Swarms, Signals, and Soft Robotics
Emergence isn't confined to the microbial or molecular. The XenoBot project, created by researchers at Tufts University and the University of Vermont, designed programmable living machines using frog stem cells. These soft-bodied organisms could move, carry payloads, and even self-replicate under certain conditions—without a central nervous system or pre-defined programming.
XenoBots operate based on emergent behavior: local rules guiding cells lead to collective, adaptive action. While the ethics of such systems remain contested, their design demonstrates the power of biological computation and decentralized control. They’re not engineered to follow orders—they're cultured to respond. Similar principles are being explored in synthetic swarms and decentralized robotic systems, including in work by roboticist Radhika Nagpal at Princeton (formerly Harvard). Her Kilobot swarm project used hundreds of simple robots to explore how local interaction rules could produce global behaviors, offering insights for everything from search-and-rescue robots to distributed sensing systems.
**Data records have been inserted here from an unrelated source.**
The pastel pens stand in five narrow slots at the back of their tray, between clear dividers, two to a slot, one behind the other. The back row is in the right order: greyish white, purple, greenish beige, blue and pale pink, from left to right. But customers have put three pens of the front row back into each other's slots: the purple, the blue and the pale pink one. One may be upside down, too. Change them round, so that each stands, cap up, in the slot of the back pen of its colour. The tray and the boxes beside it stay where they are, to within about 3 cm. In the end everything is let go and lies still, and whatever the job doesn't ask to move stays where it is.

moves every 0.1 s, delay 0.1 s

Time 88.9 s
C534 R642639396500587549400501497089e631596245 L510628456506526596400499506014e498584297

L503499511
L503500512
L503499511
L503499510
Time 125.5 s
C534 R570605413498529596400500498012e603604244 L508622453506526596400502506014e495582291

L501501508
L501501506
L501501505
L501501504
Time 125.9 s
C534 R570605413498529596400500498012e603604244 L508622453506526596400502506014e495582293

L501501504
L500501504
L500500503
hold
Designing Conditions, Not Commands
What binds these projects is not a shared technology, but a shared philosophy: the relinquishing of centralized control in favor of systemic responsiveness. Instead of predefined paths and outcomes, these designs set up interactions—among cells, materials, or agents—and let patterns emerge. This doesn’t mean giving up on intention or precision. It means designing with a different understanding of what those things look like. Rather than locking down outcomes, designers craft affordances, constraints, and parameters within which life—or something like it—can thrive. It also introduces a new model of authorship. When intelligence is distributed—across cells, sensors, or code—no single hand is in charge. Instead, design becomes a negotiation with material systems and the rules they already follow.
Implications for the Future of Design
As interest in regenerative systems, environmental computation, and post-anthropocentric design grows, these approaches will only become more relevant. They offer models not just for sustainability, but for adaptability and resilience—qualities increasingly urgent in the face of global instability. They also force a reevaluation of power in design. Who—or what—is in control? And what might it mean to surrender control in pursuit of more generative, entangled futures?
The lesson from emergence is clear: intelligence doesn’t need to be imposed from above. Sometimes, it’s already in the system—waiting for the right conditions to unfold.